Another sign of vessel maturation was the deposition of basement membrane proteins, exhibiting a similar trend to TJ expression. Laminin and collagen IV immunofluorescence intensity (Fig. 4d-f) approximately doubled in the case of the microvascular networks obtained by iPSC-ECs+PCs+ACs tri-culture (Fig. 4d,e (iii)) compared to iPSC-ECs mono-culture (Fig. 4d,e (i)) and was significantly higher than for iPSC-ECs+PCs co-culture (Fig. 4d,e (ii)).

To confirm immunocytochemistry results, total RNA was extracted from the total cell population in the microfluidic device (Fig. 5a) and purified from different conditions at several time points (day 0, 4, and 7). RT-PCR analysis was conducted considering gene markers of TJ proteins, ECM production and several endothelial membrane transporters such as efflux-pumps, passive transports, solute carriers, and receptor-mediated mechanisms. Vessel maturation was investigated in terms of the expression of several markers and proteins, in the case of co-culture and tri-culture conditions, and was compared to the control condition (iPSC-ECs). The mRNA expression of each gene was measured relative to the expression of CD31 and GAPDH (fold change). TJ proteins such as ZO-1, occludin, and claudin-5 were highly up-regulated in the tri-culture condition at day 7 compared to mono-culture and co-culture conditions. Interestingly, the expression of TJ markers in the tri-culture case increased as a function of culture time (Fig. 5b, Supplementary Fig. 10a-e). As expected, GFAP was regulated exclusively in the presence of ACs. PDGFR gene expression was slightly higher in the tri-culture condition while alpha-smooth muscle actin (αSMA) expression was reduced, possibly due to the increased proliferation of iPSC-ECs and PCs stimulated by ACs. Furthermore, basement membrane proteins (collagen IV, laminin) were highly expressed over time in the tri-culture condition compared to the mono- and co-culture cases. In addition, gene expression of several BBB-specific membrane transporters and receptors which exploit several transport mechanisms (passive diffusion, ATP-binding efflux transporter, solute carriers and receptor-mediated transcytosis), such as P-GP, MRP1, MRP4, TF-R, LRP1, LAT-1, GLUT-1, CAT1, MCT1, ABCA1, and BCRP widely increased over time in the tri-culture BBB model (iPSC-ECs+PCs+ACs), compared to iPSC-ECs+PCs and iPSC-ECs microvascular network conditions. Overall after 7 days, the tri-culture condition displayed a constantly increased maturation and upregulation of all examined genes (Fig. 5b, Supplementary Fig. 10a-e, Primer sequences in Supplementary Table 1).
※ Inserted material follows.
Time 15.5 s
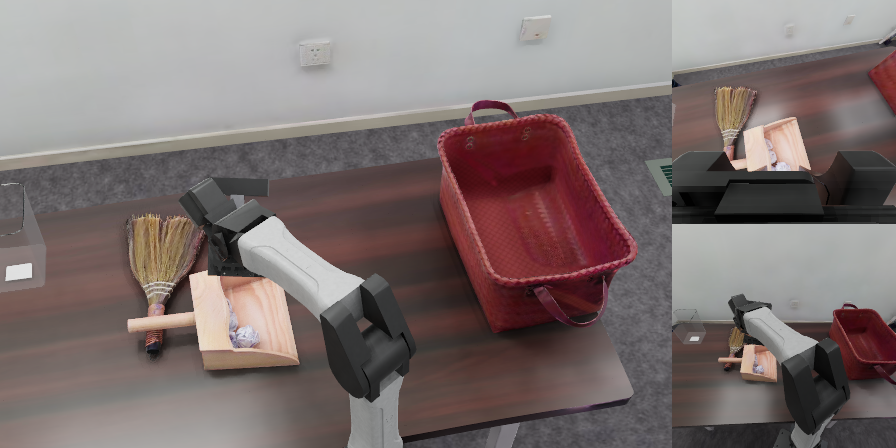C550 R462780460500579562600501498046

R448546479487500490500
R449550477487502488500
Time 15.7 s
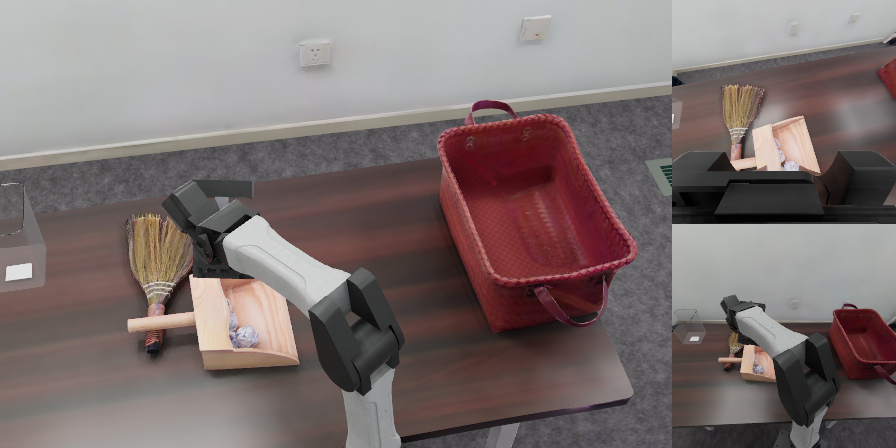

Distinct cell contributions to BBB permeability

The permeability of the microvessels in our BBB μVN models was computed to assess the practical potential to use our system to mimic solute transport in vivo. In all culture conditions, vessels comprising the entire vascular network were well formed and completely perfusable at day 7 (Supplementary Fig. 8d, Supplementary video 2, 3). Permeability coefficients were measured by introducing solutions containing FITC-dextran tracers in the vasculature (10 & 40 kDa), and capturing confocal images at 5 min intervals and computing themed as explained in Methods (Fig. 6a-d, Supplementary Fig. a-c). With side-channels seeded with iPSC-ECs, permeability to 40 kDa FITC-dextran of the μVN obtained under mono-, co-, and tri-culture conditions progressively decreased: 6.6, 2.5, and 0.89 ×10⁻⁷ cm/s, respectively. A similar trend was observed for the 10 kDa FITC-dextran: 12, 4.8 and 2.2 ×10⁻⁷ cm/s, respectively (Fig. 6e, f). When iPSC-ECs were not added to the side channels, leakage of tracer across the side-walls of the gel region gave rise to higher permeability values, roughly a two-fold increase, due to the artifact associated with the additional source of tracer influx. Side channel seeding helped in several ways. It improved coverage of the exposed side gel surface with an endothelial monolayer, filled gaps that sometimes formed at the gel-post borders, and increased the number and patency of connections between the networks and the main channel (Fig. 7a and Supplementary Fig. 9a-e).